Die Sperbereule zeichnete sich vor vielen anderen Gattungsverwandten schon dadurch aus, daß sie nicht absuchte, das heißt, daß sie nicht, niedrig über die Erde hinfliegend, ihren Raub zu überraschen strebte. Sie erwartete ihn vielmehr, wie die Würgerarten, sitzend. Deswegen mußte sie solche Stellen zu ihrem Aufenthaltsorte wählen, wo es von Mäusen wimmelte. Dies war auf dem oben erwähnten Schlage der Fall. Auf ihm waren alle Erhöhungen mit Mäuselöchern so durchgraben, daß ihre Ränder einem Durchschlage glichen. Einen ähnlichen Platz kenne ich in unseren Wäldern nicht, und daraus wird ihre merkwürdige und hartnäckige Anhänglichkeit an diesen Schlag und den darauf befindlichen Hegewisch begreiflich genug. Sie wählte also wenig erhöhte Gegenstände, welche ihr eine freie Aussicht, wo möglich ringsum, gewähren, damit sie eine hervorkommende Maus sogleich bemerken und erhaschen könne. Einst sahen wir sie fangen. Sie war vom Hegewische, welcher ihr durchaus den besten Standort gewährte, verscheucht worden und hatte sich auf die Spitze einer etwa funfzehn Meter hohen Fichte gesetzt. Von ihr aus fuhr sie plötzlich auf die Erde herab, und das Schreien einer Maus zeigte an, wie richtig sie gefaßt hatte; gleich darauf kam sie mit einem Klumpen Grashalmen in den Fängen empor und trug die darin befindliche Maus nahe stehenden hohen Tannen zu, in denen sie dem Auge entschwand. Sie verzehrte ohne Zweifel dort ihren Raub; denn sie braucht, da sie ihn, wie die Gattungsverwandten, fast ganz verschlingt, es nicht auf der Erde zu thun. Ich bin überzeugt, daß ihr bei ihrer Jagd ihr leises Gehör so gut wie ihr scharfes Gesicht behülflich ist. Die Maus, welche sie vor unseren Augen fing, war wenigstens fünfundzwanzig Schritte von ihr entfernt und in tiefem Grase verborgen.

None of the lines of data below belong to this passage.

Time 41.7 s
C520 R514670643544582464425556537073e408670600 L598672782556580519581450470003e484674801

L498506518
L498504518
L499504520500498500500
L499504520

Offenbar hatte sie das geringe Geräusch, welches die Maus im dürren Grase verursachte, sogleich gehört, nun erst ihren Blick nach dieser Seite hingewandt und ihre Beute entdeckt.«

In der Gefangenschaft erhielt diese Eule Hausmäuse vorgeworfen. Sie biß ihnen zuerst den Kopf ab und verschluckte, wenn dieser verzehrt war, das übrige ganz. Am liebsten fraß sie an solchen Orten, an denen ihr Schwanz frei herabhängen konnte; doch nahm sie ihr Futter auch auf dem Boden sitzend zu sich. Des Nachts warf sie die Haare und Knochen in Gewöllen wieder aus.

»Die Habichtseule«, schließt mein Vater, »scheut starkes Schneegestöber. Am vierzehnten December 1820 schneite es sehr stark und unter heftigem Winde; dennoch gingen die anderen Vögel ihrer Nahrung nach. Die hier überwinternden Drosselarten waren in Bewegung, die Sperlinge, Bergfinken, Zeisige und Ammer, die Meisen, Kleiber und Baumläufer suchten ihre Nahrung, selbst eine Feldlerche lief und flog auf den Stoppeläckern herum. Unsere Habichtseule aber kam erst nach zwölf Uhr hervor, setzte sich auf einen niedrigen Seitenast, besah sich das fürchterliche Wetter und verbarg sich wieder auf einer dichten Fichte. Nach zwei Uhr hörte es auf zu schneien, und jetzt erschien dieser schöne Vogel, setzte sich auf einen Fichtenwipfel und wollte seine Jagd beginnen. Ich schoß ihn, da ich ihn hinlänglich beobachtet hatte und nicht ohne Furcht war, er möchte sich doch bald aus der Gegend entfernen, herab und fand seinen Kopf mit Schnee, welcher wie Eiszapfen an den Scheitelfedern angefroren war, bedeckt.«


*


Quelle:
Brehms Thierleben. Allgemeine Kunde des Thierreichs, Fünfter Band, Zweite Abtheilung: Vögel, Zweiter Band: Raubvögel, Sperlingsvögel und Girrvögel. Leipzig: Verlag des Bibliographischen Instituts, 1882., S. 63-68.